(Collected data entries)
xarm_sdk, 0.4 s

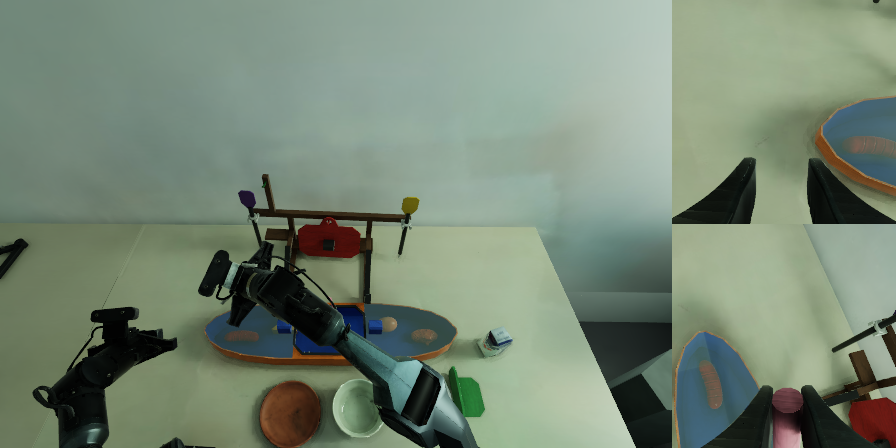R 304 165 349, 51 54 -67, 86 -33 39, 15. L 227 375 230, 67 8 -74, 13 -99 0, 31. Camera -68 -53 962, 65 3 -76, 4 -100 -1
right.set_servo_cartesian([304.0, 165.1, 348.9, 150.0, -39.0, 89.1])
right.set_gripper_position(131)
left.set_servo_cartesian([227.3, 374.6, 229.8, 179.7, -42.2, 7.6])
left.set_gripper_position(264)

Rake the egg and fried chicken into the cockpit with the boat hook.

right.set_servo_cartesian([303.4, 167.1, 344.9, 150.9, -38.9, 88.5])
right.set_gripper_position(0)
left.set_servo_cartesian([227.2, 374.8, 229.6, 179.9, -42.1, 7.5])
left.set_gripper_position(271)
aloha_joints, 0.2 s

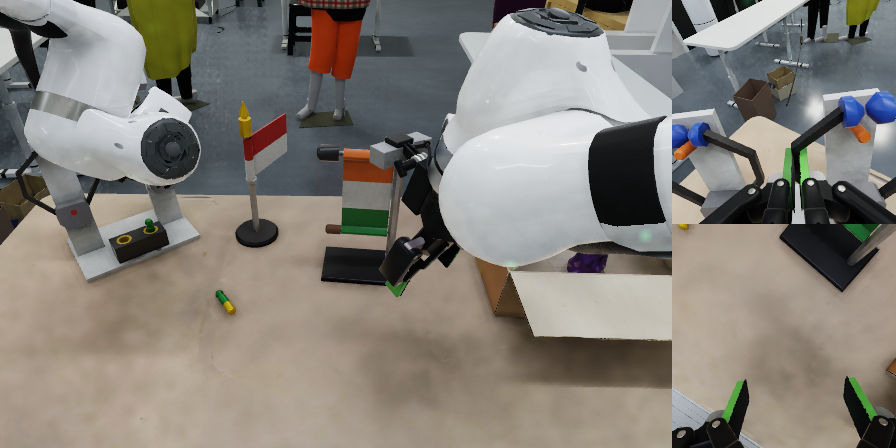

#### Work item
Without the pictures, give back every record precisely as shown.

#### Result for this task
xarm_sdk, 0.4 s

R 304 165 349, 51 54 -67, 86 -33 39, 15. L 227 375 230, 67 8 -74, 13 -99 0, 31. Camera -68 -53 962, 65 3 -76, 4 -100 -1
right.set_servo_cartesian([304.0, 165.1, 348.9, 150.0, -39.0, 89.1])
right.set_gripper_position(131)
left.set_servo_cartesian([227.3, 374.6, 229.8, 179.7, -42.2, 7.6])
left.set_gripper_position(264)

Rake the egg and fried chicken into the cockpit with the boat hook.

right.set_servo_cartesian([303.4, 167.1, 344.9, 150.9, -38.9, 88.5])
right.set_gripper_position(0)
left.set_servo_cartesian([227.2, 374.8, 229.6, 179.9, -42.1, 7.5])
left.set_gripper_position(271)
aloha_joints, 0.2 s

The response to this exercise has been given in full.